Sovereign ms-3 Page 37
‘What are you doing away from the manor, mistress?’ Lady Rochford asked sternly. Her eyes raked Barak’s face and mine, too. The other courtiers looked on with interest.
‘I am going to the refectory, my lady. Mistress Marlin gave me permission.’
Lady Rochford gave us a haughty look. ‘Mistress Marlin allows her servants too much latitude. Still, I daresay it will do no harm.’ She stared at me. ‘You are lucky to have a gentleman for a patron to accompany you. Though I hear you had an encounter with an escaped bear, Master Shardlake. That would have been most sad, if it had got you. You would have had to take all your lawyer’s secrets to the grave.’ She gave a harsh, nervous laugh.
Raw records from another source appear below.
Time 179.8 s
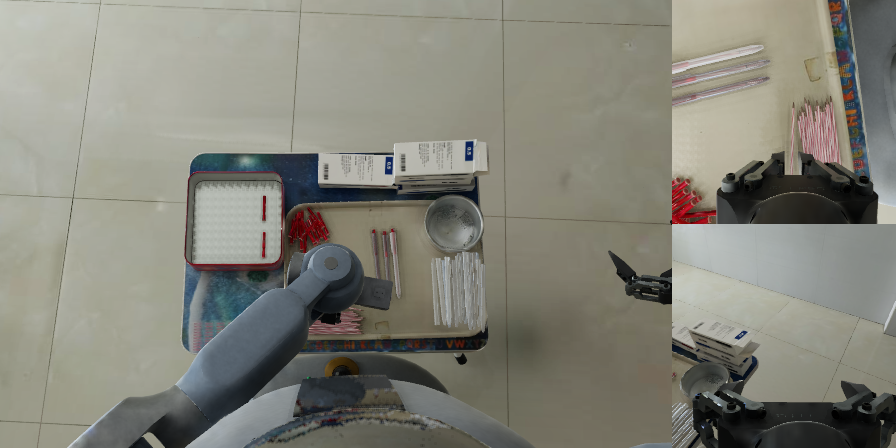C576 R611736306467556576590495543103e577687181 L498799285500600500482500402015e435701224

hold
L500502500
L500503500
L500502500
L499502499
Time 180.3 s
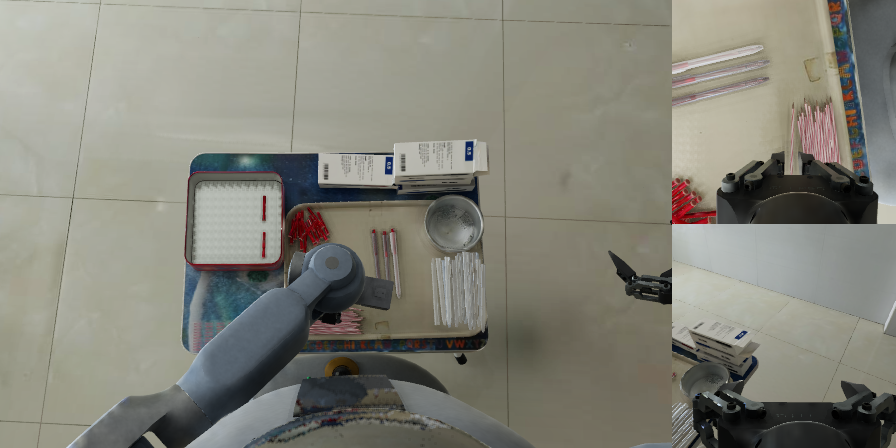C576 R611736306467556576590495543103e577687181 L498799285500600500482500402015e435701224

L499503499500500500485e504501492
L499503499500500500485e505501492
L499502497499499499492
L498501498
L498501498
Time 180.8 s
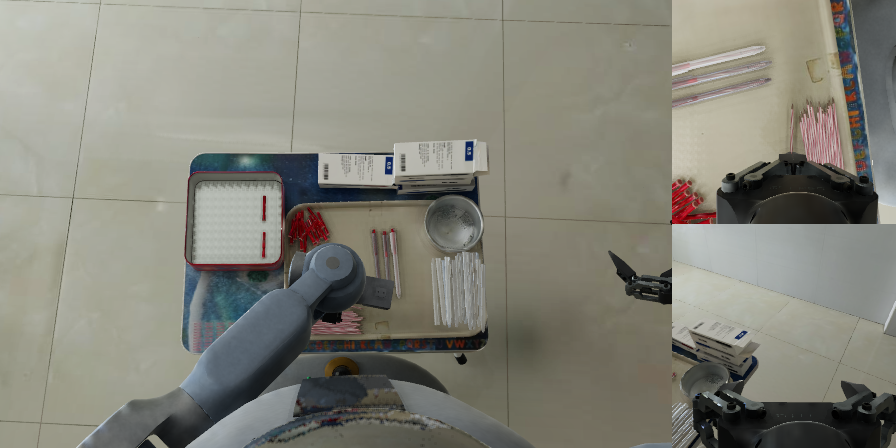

I eyed her narrowly. Was this some sort of threat? But I thought, no, it has been put about the bear escaped by accident. She is only reminding us she has her eye on us. And, of course, she believed I had a record of what Tamasin and Barak had seen. I had written nothing down, but the threat was enough. ‘Be assured, my lady,’ I said steadily, ‘I take care to keep all my secrets where they are most safe.’
‘Be sure you do,’ she said, then turned away quickly. We walked on, but after a few yards I heard footsteps behind me. Before I could turn I felt a hand laid on my shoulder and was yanked round. Francis Dereham was glaring at me, a savage frown on the saturnine features above his black beard.
‘You hunchback churl!’ Dereham hissed at me. ‘I heard your words. How dare you speak to Lady Rochford with such disrespect. God’s death, you get above yourself for a lawyer. I should hammer you into the ground for your insolence.’
I did not reply. Fortunately, Dereham made no move to further violence; no doubt remembering that violence within the precincts of the royal court carried serious consequences.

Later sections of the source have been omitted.